Needless to say, the above description is over-simplified. Actually, one iteratively groups vertices while maintaining a spanning tree in each group. The process proceeds in epochs such that in the $i$th epoch one deals with groups of approximate size $2^i$. Letting $n$ denote the nunber of vertices in the graph, in each epoch one selects at random $tildeO(n)$ edges with an endpoint in some group of the corresponding size. Edges to groups of similar or larger size are added to the spanning forest, causing the merging of the corresponding groups. Loosely speaking, the point is that, in epoch $i$, if a group of size $2^i$ has $Omega(2^i)$ edges going to groups of size at least $2^i$, then it will be merged to one of these groups, forming a group of size at least $2^{i+1}$ (for the next epoch). Hence, with high probability, at the end of the epoch, the number of edges between unmerged groups of size $2^i$ and groups of size at least $2^i$ is at most $o(n)$. The final subgraph will consist of the trees that span each of the resulting groups along with all edges between the different groups.

Comments: The algorithms work in a model that allows for querying the input oracle also in the output emulation stabge. Alternatively, they may only serve requests (i.e., membership in the sparse subgraph) regarding the original edges. The tildeO(1) notion in the abstract hides factors that are poly-logarithmic in the number of vertices.

The original abstract

Suppose we wish to compute a sparse spanning subgraph H of a given n-node, m-edge input graph G. This can be achieved in O(m+n) time via a single breadth-first search. A natural question is whether this runtime can be improved to sublinear for some range of parameters, say O(n^{1.9}) time, which would be sublinear for large m. A simple lower bound construction shows that this is not possible; Omega(m + n) time is necessary.

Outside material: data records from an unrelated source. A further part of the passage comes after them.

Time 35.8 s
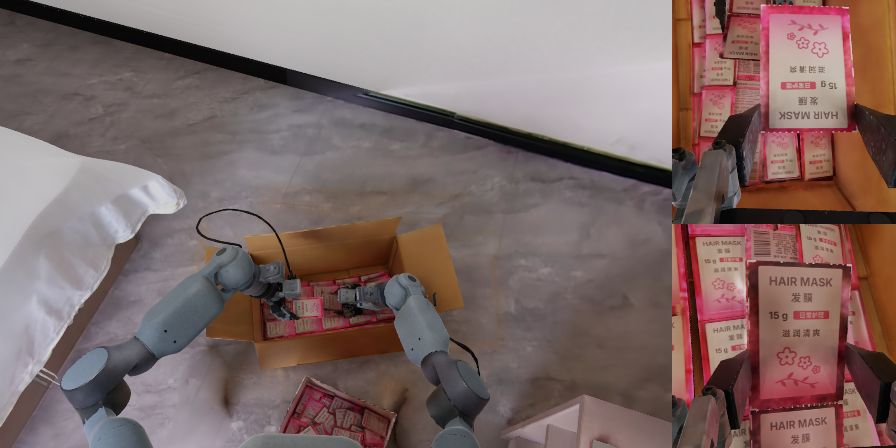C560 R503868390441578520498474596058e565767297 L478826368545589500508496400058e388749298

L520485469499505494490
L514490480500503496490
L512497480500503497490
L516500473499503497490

However, we observe that these lower bounds only hold when we are required to output H as an adjacency list. Consider instead representing H as an adjacency oracle - a data structure that can be queried with an edge from G that returns a bit saying whether the edge is in H in tildeO(1) time (think akin to an adjacency matrix). We show that adjacency oracles of size tildeO(n) spanning subgraphs can be computed in tildeO(n) time, also proving that Omega(n) time is necessary.

If we wish to preserve approximate distances and not just connectivity, we give algorithms that compute adjacency oracles of size tildeO(n^{3/2}) multiplicative 3-spanners and size tildeO(n^{4/3}) multiplicative 5-spanners, each in tildeO(n^{3/2}) time. Assuming the Erdos Girth Conjecture, these spanners are near-optimal size.


Back to list of Oded's choices.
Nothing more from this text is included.